All’interno del Golgi, i residui di mannosio della catena laterale glucidica degli enzimi lisosomali vengono fosforilati, formando un oligosaccaride
contenente mannosio-6-fosfato.
Questo marcatore oligosaccaridico distingue le proteine lisosomiali solubili dalle glicoproteina e assicura il loro invio ai lisosomi
1) Nel RE, gli enzimi lisosomali solubili subiscono una N-glicosilazione, seguita dalla rimozione di unità di glucosio e di mannosio
2) All’interno del Golgi, i residui di mannosio presenti sugli enzimi lisosomali vengono fosforilati da due enzimi specifici del Golgi
Il primo localizzato in un compartimento iniziale della pila del Golgi, è una fosfotransferasi che aggiunge GlcNAc-1-fosfato all’atomo di carbonio 6 del
mannosio
Il secondo localizzato in un compartimento mediano del Golgi, rimuove GlcNAc, lasciando il residuo di mannosio-6-fosfato
3) Nel TGN, questi enzimi lisosomali marcati si legano ai recettori del mannosio-6-fosfato , presenti nella membrana del TGN.

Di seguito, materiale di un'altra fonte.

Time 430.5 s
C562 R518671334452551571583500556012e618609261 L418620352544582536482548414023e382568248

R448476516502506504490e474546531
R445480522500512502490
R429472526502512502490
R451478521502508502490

Il pH del TGN è 6,4 e favorisce il legame degli enzimi lisosomali solubili a questi recettori.
In seguito i complessi ligando-recettore vengono impacchettati in vescicole di trasporto e convogliati verso un endosoma,
Nelle cellule animali, gli enzimi lisosomali necessari per la degradazione del materiale assunto dalla cellula per endocitosi sono trasportati dal TGN a
organelli noti come Endosomi tardivi.
Questi si sviluppano a partire dagli Endosomi precoci, che si formano dalla fusione delle vescicole proveniente dal TGN e dalla membrana plasmatica.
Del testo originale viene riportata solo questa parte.